In relation to this, lack of motivation among the students may also contribute to the lack of learning English, inside or outside the classroom. Students may be also concerned about the degree of preparation required for success in English language. When students are not motivated to learn, the learning of literature is a waste of time even though the methods of teaching are interesting and fun. Thus, it is imperative that students need to be motivated because without motivation, teachers would have a hard time teaching the lesson effectively. Demands which the students cannot meet should not be made, in order to avoid frustrations. With the right motivation, learning could take place in a fascinating and fun way. Thus, teachers play an important role here as the motivator. Getting the desired motivation would help students to perform better in their studies. Learning would be enjoyable when teachers are able to capture students’ interests.

With our current education system, the Form Four and Five students are required to study at least ten subjects per year. Therefore, there are a large number of students who experience major problems in such areas as thinking, memory, concentration, motivation, organization of ideas, planning and decision-making when studying English.

The role of teachers has also changed throughout the years. Nowadays teachers are in a trap, from filling paperwork to organizing events and managing irate parents, in addition to focusing on the core business. They are feeling pressured from everything else contributing to improper lesson planning and ultimately ends in uninteresting and ineffective teaching and learning.

English teachers especially are faced with great challenges in the second language context because students usually have to deal with the complexity of the content and style of literary texts and also confront with unfamiliar linguistics and aesthetic. If teachers are reluctant to plan their lessons properly, the complexity of the subject matter is indurate. Hence, while planning, teachers have to consider the students’ need and interest. How teachers develop their literature lesson and present it to the classroom can greatly affect the students’ learning process.

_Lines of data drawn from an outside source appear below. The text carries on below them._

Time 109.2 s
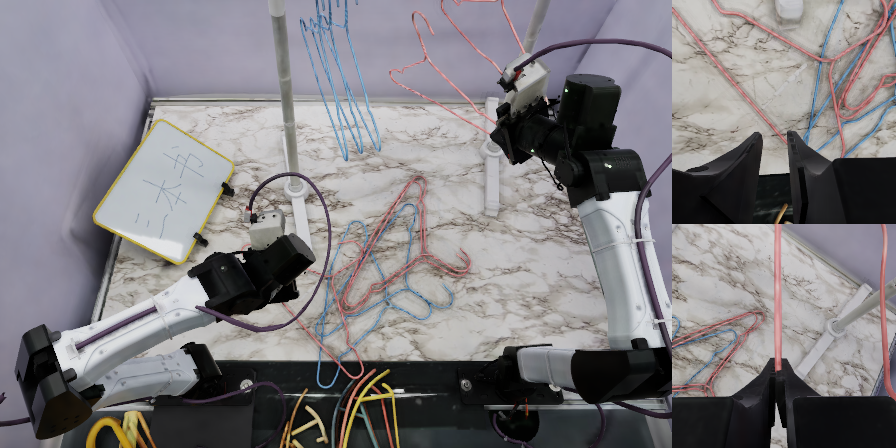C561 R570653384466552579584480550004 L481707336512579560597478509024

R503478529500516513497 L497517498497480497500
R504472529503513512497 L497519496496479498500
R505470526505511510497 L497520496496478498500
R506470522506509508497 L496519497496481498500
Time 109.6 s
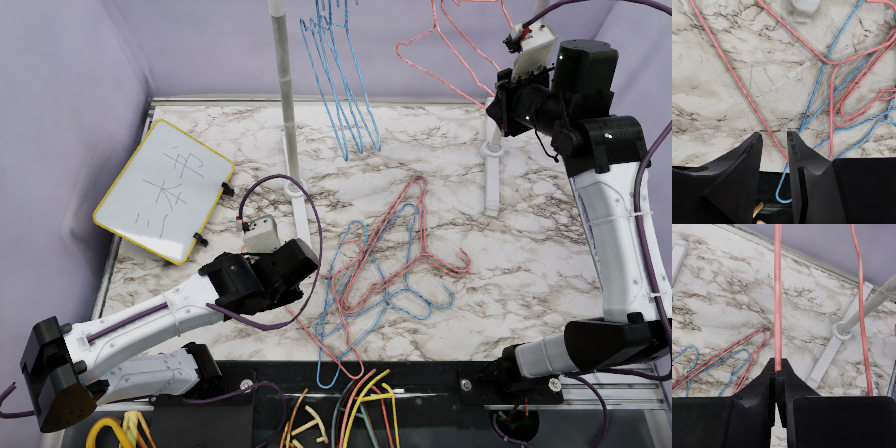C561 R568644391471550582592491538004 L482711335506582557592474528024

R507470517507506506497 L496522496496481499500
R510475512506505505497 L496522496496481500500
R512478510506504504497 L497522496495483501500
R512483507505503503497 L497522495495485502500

To a great extent, any interactions in classrooms would be successful depending on the teachers’ ability to initiate and promote communication among students. It is vital that teachers design the class lesson in such a way that it creates interest in students. As a result, teachers are responsible in creating an effective teaching process and a very conducive learning environment of the classroom. Meaning to say, teachers’ enthusiasm which is generally translated in their actions and decisions is a salient determinant of students’ interest.

1.2 Statement of problem

One of the factors contributing to the declining standard of English language in Malaysian schools is the students themselves. They have no interest in learning English and may regard the language as a boring subject. This is not surprising as students are not being exposed to English language at home. Some of them are living well below the poverty line and their parents are not too bothered about whether they do well in school or not. Instead, they develop an interest in other subjects, apparently more relevant to them. Students have a negative impression of the English language which leads to meaningless and ineffective learning. They do not realize the importance of English and are not motivated to learn English.

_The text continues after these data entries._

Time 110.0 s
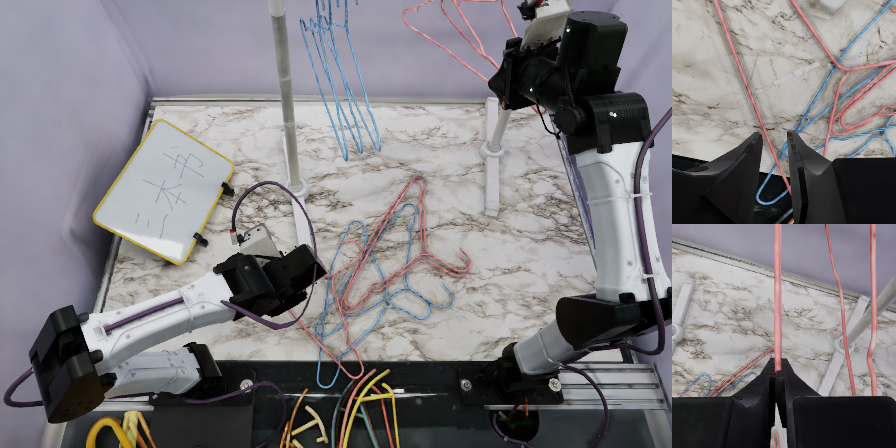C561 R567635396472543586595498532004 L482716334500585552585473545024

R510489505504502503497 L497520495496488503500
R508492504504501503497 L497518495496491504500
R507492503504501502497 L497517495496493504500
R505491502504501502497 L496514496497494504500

Furthermore, English is not an easy subject to learn if students have limited understanding of the language itself. Students perceive that it is difficult for them to master the English language, especially literature in English. In 1990, the incorporation of literature in English was part of the English language programme beginning at the lower secondary level. Positive and negative attitudes of teachers and students were invoked by the introduction of literature. Zyngier and Shepherd (2003:7) in their survey of 74 first year Brazilian undergraduates point out that

Few students are emotionally moved by literature and even fewer actually enjoy the subject … it would be interesting why students maintain an emotional distance from literature, despite the fact that they report that they find literature relevant.

Havoc was seen among the teachers too as most of them were not fully equipped or trained to teach literature. One probable reason why language teachers are reluctant to engage literature is their lack of knowledge and guidance on how to exploit literary texts (Baba, 2009). Kelliney (1993:116) in his survey of 35 language instructors in Bahrain concurs that some ESL teachers have rejected the idea of using literature in curriculum because they did not know either to select or teach literature in the ESL/EFL situation, never having had training in this area or never having taught or studied English literature before, and many had not had any informal training in literature since secondary school and therefore felt uncomfortable with the prospect of including literature in the curriculum.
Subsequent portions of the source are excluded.